How to minimize $|z_1 - z_2|^2 + |z_1 - z_4|^2 + |z_2 - z_3|^2 + |z_3 - z_4|^2$?

Question

If $z_1,z_2,z_3,z_4 \in \mathbb{C}$ satisfy $z_1 + z_2 + z_3 + z_4 = 0$ and $|z_1|^2 + |z_2|^2 + |z_3|^2 + |z_4|^2 = 1$, then the least value of $|z_1 - z_2|^2 + |z_1 - z_4|^2 + |z_2 - z_3|^2 + |z_3 - z_4|^2$ is $2$.
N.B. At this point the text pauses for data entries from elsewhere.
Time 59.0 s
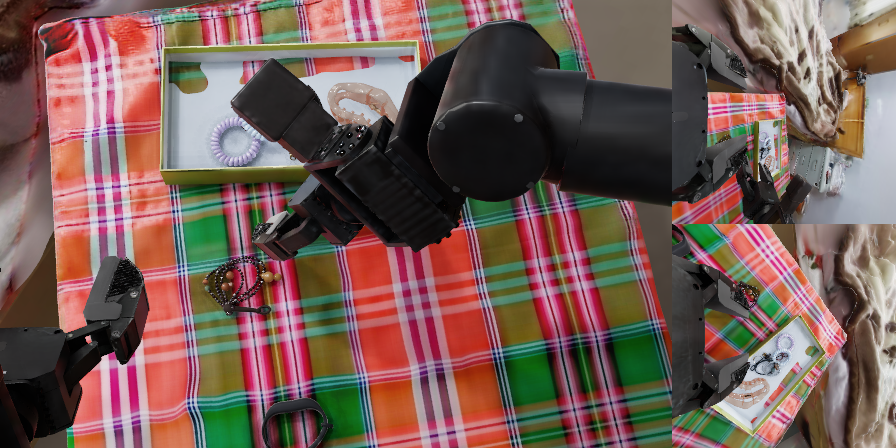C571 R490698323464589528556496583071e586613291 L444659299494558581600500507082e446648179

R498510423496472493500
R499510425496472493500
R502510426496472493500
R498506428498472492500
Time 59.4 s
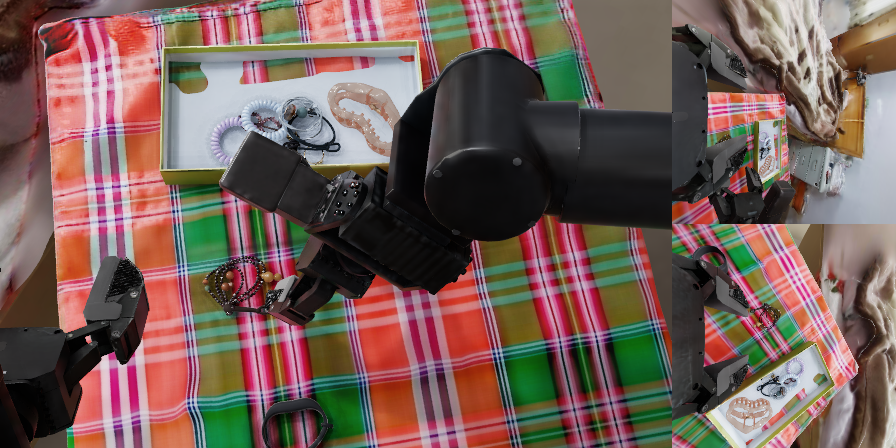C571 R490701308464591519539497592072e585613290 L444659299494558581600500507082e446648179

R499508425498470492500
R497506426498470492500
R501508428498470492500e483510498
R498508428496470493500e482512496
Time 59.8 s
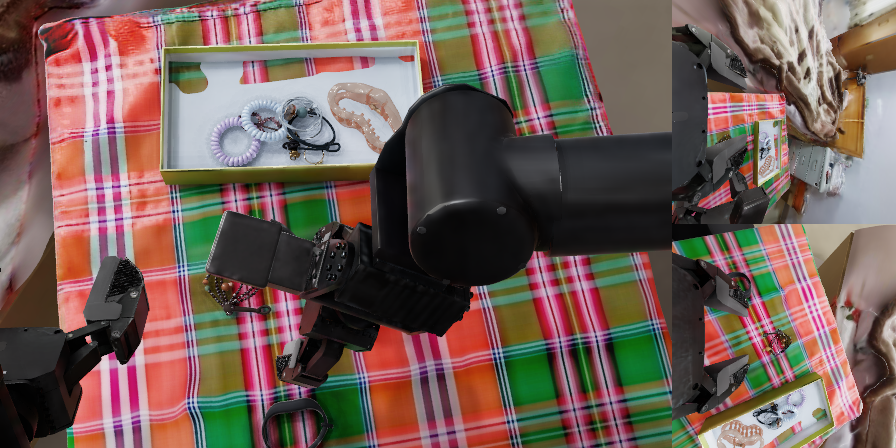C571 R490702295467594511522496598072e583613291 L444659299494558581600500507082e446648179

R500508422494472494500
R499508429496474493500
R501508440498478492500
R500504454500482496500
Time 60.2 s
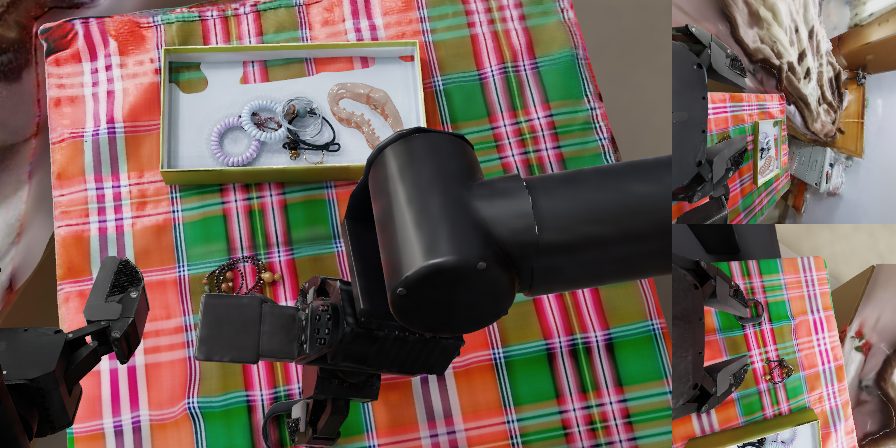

I solved this by taking two of the values to be $\frac{1}{2}$ and other two as $-\frac{1}{2}$. But I couldn't prove this in an efficient manner.

Answer 1

Let $\vec w$ be related to $\vec z$ by the self-inverse Hadamard transform:

$$H = \frac{1}{\sqrt4} \begin{pmatrix} 1&1&1&1\\ 1&1&-1&-1\\ 1&-1&1&-1\\ 1&-1&-1&1 \end{pmatrix}$$

Then $w_1 = 0$, i.e. we have reduced the problem to three dimensions. $H$ is unitary so $|\vec w|^2 = |\vec z|^2 = 1$.

Let us now look at the terms of the objective function.

$$z_1-z_2 = w_3+w_4$$ $$z_1-z_4 = w_2+w_3$$ $$z_2-z_3 = w_2-w_3$$ $$z_3-z_4 = w_3-w_4$$

Then:

$$|z_1-z_2|^2+|z_1-z_4|^2 = 2(|w_3|^2+|w_4|^2)$$ $$|z_2-z_3|^2+|z_3-z_4|^2 = 2(|w_3|^2+|w_2|^2)$$

So the objective function is equal to $2+2|w_3|^2$.

Answer 2

Definitely not more efficient, but here goes anyway:

Let $z \in \mathbb{C}^4$, $e=(1,...,1)^T$, $A= \begin{bmatrix} 1 & -1 & 0 & 0 \\ 0 & 1 & -1 & 0 \\ 0 & 0 & 1 & -1 \\ -1 & 0 & 0 & 1 \end{bmatrix}$.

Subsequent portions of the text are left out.